Parallel Expressive Data Scarcity: Large-scale, semantically and expressively aligned corpora remain rare; ongoing efforts target scalable synthesis and weakly supervised mining.
Architectural Innovation: Improved modeling of prosody, emotion, and voice timbre; development of better prompt strategies and non-autoregressive decoding for latency-critical scenarios.
Generalization to Low-Resource and Unwritten Languages: Further leveraging self-supervised, “textless” modeling and zero-shot learning via data augmentation and cross-modal pretraining (Chen et al., 2022, Dong et al., 2023).
Evaluating Expressiveness: Need for better automatic metrics that go beyond BLEU—such as BLASER for text-free evaluation or direct comparison of eGeMAPS-based acoustic features.
Privacy, Security, and Regulation: Mitigating the risk of voice cloning misuse through frameworks like PVM, and evolving protocols as regulatory environments mature (Platnick et al., 18 Jul 2024).
Scalability and Efficiency: Expanding to broader language sets, multilingual directions, and further reducing resource and compute requirements, possibly integrating LLM-based chain-of-thought frameworks.

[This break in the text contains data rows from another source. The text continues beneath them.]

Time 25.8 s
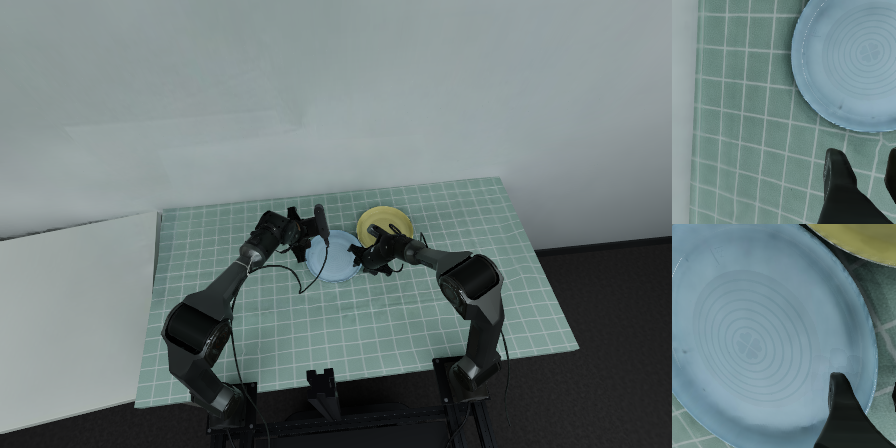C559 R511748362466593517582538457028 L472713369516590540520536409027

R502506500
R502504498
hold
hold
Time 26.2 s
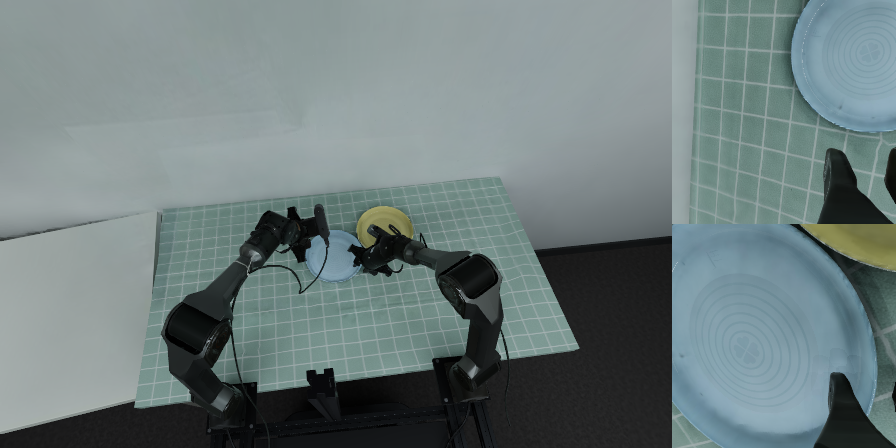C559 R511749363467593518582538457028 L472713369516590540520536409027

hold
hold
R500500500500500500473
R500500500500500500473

Table: Expressive S2ST System Types and Key Features

System Type	Expressivity Mechanism	Representative Papers
Seq2Seq Spectrogram-based (direct)	Speaker encoder, auxiliary phonemes	(Jia et al., 2019, Jia et al., 2021)
Discrete Unit/Unit-based (textless)	Prosody/pitch/style token conditioning	(Popuri et al., 2022, Min et al., 1 Feb 2025)
Chain-of-Thought Prompted LLM	Stagewise semantic+style reasoning	(Gong et al., 30 May 2024, Cheng et al., 25 Sep 2025)
Diffusion-based Joint S2ST	Conditional diffusion, accent adaptation	(Mishra et al., 4 May 2025)
Cascaded Regulated (PVM)	Feature-matched preset-voices	(Platnick et al., 18 Jul 2024)

7. Conclusion

Expressive speech-to-speech translation stands at the intersection of advances in end-to-end neural modeling, self-supervised representation learning, and cross-modal prompt engineering. With increasingly unified architectures, scalable expressive datasets, and innovative training regimens (e.g., chain-of-thought and interleaved text–speech adaptation), modern systems are closing the quality and fidelity gap with cascade pipelines while preserving paralinguistic content. Challenges in data resource availability, robust evaluation, and privacy regulation remain areas of active research, but the field has begun to deliver solutions poised for adoption in high-impact, real-world applications.